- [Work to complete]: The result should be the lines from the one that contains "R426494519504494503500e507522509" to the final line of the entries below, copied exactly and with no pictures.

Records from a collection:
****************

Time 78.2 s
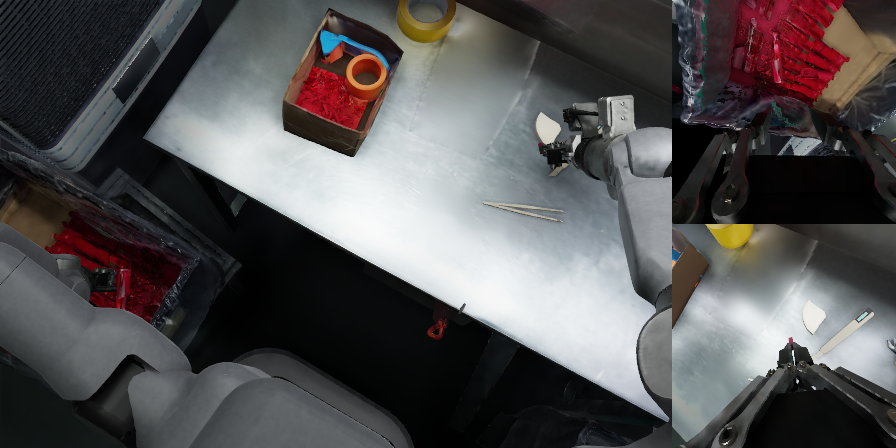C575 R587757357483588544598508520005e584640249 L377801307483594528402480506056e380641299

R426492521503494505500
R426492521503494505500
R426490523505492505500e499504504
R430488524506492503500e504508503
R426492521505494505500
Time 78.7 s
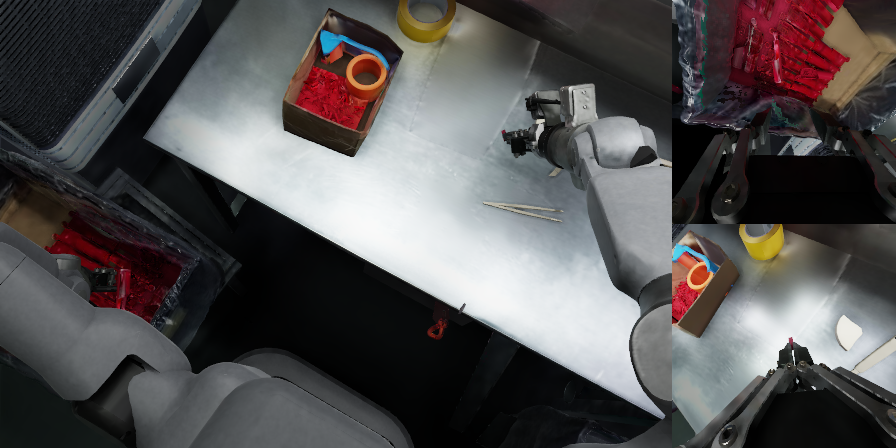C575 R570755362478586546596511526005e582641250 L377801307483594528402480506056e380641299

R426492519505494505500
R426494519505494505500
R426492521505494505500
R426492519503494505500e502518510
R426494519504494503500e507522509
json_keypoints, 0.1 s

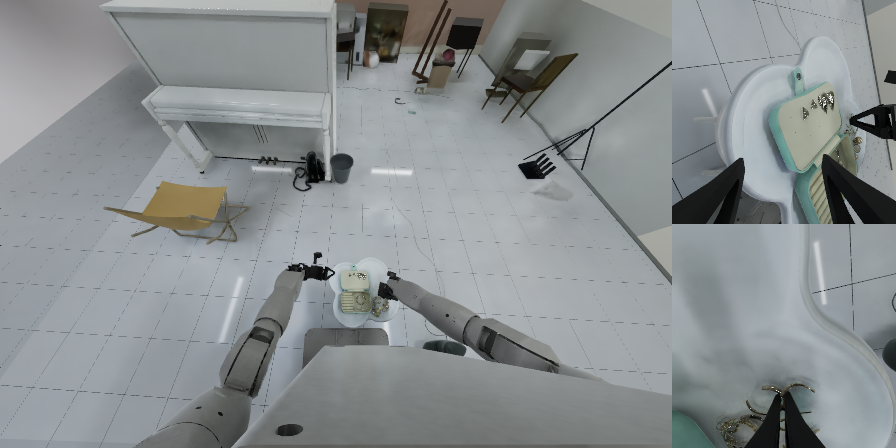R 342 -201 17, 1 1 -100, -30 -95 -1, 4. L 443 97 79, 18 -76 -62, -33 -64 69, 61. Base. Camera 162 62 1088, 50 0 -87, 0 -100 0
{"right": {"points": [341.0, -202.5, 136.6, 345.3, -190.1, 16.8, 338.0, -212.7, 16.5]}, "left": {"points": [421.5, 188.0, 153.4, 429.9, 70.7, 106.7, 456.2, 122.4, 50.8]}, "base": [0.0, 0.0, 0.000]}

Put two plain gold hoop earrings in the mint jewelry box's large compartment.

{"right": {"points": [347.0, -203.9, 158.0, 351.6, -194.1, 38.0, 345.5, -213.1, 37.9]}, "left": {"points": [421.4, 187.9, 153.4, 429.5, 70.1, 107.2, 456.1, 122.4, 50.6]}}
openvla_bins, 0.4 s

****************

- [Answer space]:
R426494519504494503500e507522509
json_keypoints, 0.1 s

R 342 -201 17, 1 1 -100, -30 -95 -1, 4. L 443 97 79, 18 -76 -62, -33 -64 69, 61. Base. Camera 162 62 1088, 50 0 -87, 0 -100 0
{"right": {"points": [341.0, -202.5, 136.6, 345.3, -190.1, 16.8, 338.0, -212.7, 16.5]}, "left": {"points": [421.5, 188.0, 153.4, 429.9, 70.7, 106.7, 456.2, 122.4, 50.8]}, "base": [0.0, 0.0, 0.000]}

Put two plain gold hoop earrings in the mint jewelry box's large compartment.

{"right": {"points": [347.0, -203.9, 158.0, 351.6, -194.1, 38.0, 345.5, -213.1, 37.9]}, "left": {"points": [421.4, 187.9, 153.4, 429.5, 70.1, 107.2, 456.1, 122.4, 50.6]}}
openvla_bins, 0.4 s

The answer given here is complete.